La vida esta profundamente ligada a la muerte. Cada día que nace ya están muriendo miles de cosas con el. Muere una brisa, los rayos del sol que perezosos van sucumbiendo, es el ocaso una lenta agonía. Es el fin de una comida una muerte de la descomposición. En un estornudo salen a la vida microorganismos que mueren en un absurdo choque de iluminación con la materia aire. Son las infinitas despedidas muertes en sostenido, una despedida es la muerte más triste, es una agonía, es la muerte que se quedo mirando al horizonte con ojos de ciego.

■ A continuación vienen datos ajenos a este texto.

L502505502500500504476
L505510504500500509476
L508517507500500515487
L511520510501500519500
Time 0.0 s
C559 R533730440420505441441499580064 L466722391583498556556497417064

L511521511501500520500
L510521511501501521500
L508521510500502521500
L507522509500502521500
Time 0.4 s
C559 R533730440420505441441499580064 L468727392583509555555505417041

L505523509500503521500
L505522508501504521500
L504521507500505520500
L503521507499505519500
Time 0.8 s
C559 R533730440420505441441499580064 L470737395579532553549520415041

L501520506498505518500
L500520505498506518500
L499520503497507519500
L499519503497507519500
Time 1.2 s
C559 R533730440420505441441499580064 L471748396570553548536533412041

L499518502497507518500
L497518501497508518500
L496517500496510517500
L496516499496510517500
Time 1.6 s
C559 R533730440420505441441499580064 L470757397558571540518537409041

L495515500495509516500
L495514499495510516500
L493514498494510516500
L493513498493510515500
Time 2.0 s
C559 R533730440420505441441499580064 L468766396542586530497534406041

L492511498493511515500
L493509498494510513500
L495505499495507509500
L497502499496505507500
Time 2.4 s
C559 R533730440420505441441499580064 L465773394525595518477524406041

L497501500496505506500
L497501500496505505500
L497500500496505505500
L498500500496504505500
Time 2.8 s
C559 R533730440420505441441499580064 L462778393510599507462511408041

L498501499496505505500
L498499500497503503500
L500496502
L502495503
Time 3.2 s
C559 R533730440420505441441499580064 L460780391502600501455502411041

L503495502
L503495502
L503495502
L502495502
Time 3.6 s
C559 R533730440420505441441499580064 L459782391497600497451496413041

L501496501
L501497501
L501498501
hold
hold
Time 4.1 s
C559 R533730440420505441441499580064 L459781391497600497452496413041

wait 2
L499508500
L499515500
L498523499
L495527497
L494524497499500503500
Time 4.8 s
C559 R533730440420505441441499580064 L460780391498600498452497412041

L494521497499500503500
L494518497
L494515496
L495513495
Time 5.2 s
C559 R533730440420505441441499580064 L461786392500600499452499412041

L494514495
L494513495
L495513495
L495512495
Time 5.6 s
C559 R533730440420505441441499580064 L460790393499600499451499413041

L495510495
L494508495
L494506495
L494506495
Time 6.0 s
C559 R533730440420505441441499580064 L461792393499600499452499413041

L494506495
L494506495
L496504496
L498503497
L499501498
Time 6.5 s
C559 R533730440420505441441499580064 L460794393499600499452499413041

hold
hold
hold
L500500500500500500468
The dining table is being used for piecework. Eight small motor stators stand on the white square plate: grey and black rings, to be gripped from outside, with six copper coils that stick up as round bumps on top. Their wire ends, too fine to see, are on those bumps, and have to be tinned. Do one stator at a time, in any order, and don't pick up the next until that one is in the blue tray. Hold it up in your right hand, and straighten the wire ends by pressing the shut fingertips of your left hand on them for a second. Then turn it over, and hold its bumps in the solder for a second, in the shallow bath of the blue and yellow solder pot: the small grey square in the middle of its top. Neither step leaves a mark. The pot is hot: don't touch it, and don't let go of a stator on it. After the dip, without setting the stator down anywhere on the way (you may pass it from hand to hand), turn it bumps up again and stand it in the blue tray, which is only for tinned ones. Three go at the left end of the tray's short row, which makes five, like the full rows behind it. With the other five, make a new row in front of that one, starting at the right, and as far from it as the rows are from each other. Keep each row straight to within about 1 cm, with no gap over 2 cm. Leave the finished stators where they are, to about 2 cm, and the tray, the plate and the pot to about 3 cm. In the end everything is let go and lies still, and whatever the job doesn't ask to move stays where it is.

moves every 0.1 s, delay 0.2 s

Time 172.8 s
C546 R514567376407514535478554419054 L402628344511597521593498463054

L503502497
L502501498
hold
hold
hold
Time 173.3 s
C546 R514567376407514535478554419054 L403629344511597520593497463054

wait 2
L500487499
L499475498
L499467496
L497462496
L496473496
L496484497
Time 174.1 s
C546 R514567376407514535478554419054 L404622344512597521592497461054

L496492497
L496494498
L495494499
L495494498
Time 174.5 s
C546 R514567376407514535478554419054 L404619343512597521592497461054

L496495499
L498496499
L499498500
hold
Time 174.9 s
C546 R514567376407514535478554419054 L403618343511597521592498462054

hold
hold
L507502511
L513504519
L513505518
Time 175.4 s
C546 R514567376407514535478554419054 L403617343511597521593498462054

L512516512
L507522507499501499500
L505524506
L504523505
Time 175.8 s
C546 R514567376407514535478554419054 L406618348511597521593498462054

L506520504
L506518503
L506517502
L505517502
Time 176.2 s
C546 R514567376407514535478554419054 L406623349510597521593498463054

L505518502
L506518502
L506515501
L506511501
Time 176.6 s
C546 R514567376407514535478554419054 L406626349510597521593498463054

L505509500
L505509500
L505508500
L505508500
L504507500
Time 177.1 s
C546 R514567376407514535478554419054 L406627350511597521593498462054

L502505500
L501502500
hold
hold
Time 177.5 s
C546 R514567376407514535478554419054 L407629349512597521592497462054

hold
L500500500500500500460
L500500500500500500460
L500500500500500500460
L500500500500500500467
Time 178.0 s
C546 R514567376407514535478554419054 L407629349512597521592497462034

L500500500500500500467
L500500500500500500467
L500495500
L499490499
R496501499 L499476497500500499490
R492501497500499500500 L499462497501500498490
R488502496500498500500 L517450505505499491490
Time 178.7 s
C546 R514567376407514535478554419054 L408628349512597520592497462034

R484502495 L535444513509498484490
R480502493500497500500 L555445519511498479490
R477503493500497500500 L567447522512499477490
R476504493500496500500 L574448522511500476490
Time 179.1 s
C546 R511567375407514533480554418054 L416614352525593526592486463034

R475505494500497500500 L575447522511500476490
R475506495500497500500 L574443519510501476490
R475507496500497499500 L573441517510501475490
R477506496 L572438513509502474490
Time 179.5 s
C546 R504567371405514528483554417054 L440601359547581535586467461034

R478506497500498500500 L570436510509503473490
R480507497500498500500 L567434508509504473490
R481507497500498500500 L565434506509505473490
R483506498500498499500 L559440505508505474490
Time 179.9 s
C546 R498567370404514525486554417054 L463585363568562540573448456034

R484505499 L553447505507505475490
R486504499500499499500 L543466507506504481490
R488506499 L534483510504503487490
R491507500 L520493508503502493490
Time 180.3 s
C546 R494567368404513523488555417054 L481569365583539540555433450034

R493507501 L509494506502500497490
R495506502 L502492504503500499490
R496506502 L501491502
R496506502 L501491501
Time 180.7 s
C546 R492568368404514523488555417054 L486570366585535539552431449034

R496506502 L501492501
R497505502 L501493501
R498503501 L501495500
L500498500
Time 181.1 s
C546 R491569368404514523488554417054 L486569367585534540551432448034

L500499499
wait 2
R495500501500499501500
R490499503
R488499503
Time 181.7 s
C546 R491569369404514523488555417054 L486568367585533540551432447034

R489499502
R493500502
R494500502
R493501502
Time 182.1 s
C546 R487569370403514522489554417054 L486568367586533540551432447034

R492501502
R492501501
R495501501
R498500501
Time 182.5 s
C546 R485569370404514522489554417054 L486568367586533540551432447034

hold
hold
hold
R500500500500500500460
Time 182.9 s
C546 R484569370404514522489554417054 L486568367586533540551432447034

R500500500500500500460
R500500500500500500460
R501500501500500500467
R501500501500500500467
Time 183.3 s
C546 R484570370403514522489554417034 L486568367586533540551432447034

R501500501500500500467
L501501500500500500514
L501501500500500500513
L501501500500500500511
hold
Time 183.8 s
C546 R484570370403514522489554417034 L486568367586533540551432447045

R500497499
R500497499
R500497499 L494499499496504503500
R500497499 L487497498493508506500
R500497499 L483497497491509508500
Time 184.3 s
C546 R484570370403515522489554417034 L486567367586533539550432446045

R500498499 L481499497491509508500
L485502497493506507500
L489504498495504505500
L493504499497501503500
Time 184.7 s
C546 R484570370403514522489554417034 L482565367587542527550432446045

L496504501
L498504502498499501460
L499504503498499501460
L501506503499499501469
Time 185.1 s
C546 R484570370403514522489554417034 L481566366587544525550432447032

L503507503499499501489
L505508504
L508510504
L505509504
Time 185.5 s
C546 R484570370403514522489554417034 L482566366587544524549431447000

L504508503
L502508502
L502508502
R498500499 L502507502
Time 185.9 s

Llama la muerte a la puerta innumerables veces en el día y parece que no le escucháramos, retumba en nuestra casa vacía de muerte, sube por las escaleras oliendo vestigios de vida que quiere apagar. Cerrar los ojos es morir un poco, es liberarse para encontrarse en otro espacio donde nos llama la parca y nos invita a beber con ella, nos quiere embriagar, endulzarnos este amargo cuento cotidiano con sabiduría, pero somos tontos y nos aferramos a la pasajera vida sin escucharla, sin mirarla. En otro tiempo decían, en esta ciudad rondaba más la muerte, en otro tiempo decían, la muerte tenia un espacio privilegiado y las esquinas eran puntos de encuentro para desparramarse en vida, pero otros dicen que ahora a la muerte le llego su tiempo, la estadística dicen a acabado con la muerte, pero la estadística es un rumor que la vida puso en los labios de algún grupo de insensatos, pues la muerte se niega a morir en los sitios donde ya ha hecho nicho. Yo la sigo viendo en cuerpos que mueren cuando no sienten la melodía que los va llamando al encuentro, porque su disco se les ralló, se envolvieron en viejas cintas electromagnéticas, pura vieja fidelidad, porque para quienes acogemos la muerte, esta nos rueda por el lado tronando fuerte, martillando el tímpano en un interminable traqueteo, dale que dale. No se puede liberar a quien no se supo cautivo, quien no ha visto la piel de la pelona, quien cree que todo termina en campos santos regados de flores marchitas y adornos de mal gusto, no, todo ha terminado desde el comienzo y fue lo que no quisieron entender y como no supieron vivir tampoco sabrán que es morir, por eso no entenderán todas las muertes que se suceden en el día y en la carretera no verán cuantos insectos sucumben en el vidrio delantero solo por ver las rayas laterales despintadas marcando el camino de la vida, de una vida que no ha nacido.

1 comentario:

Elena dijo...

Loco...Si en Noviembre una despedida era toda una agonía, una de las mas tristes muertes, Qué es ahora, después de transcender con la sensibilidad de un ciego un nuevo horizonte?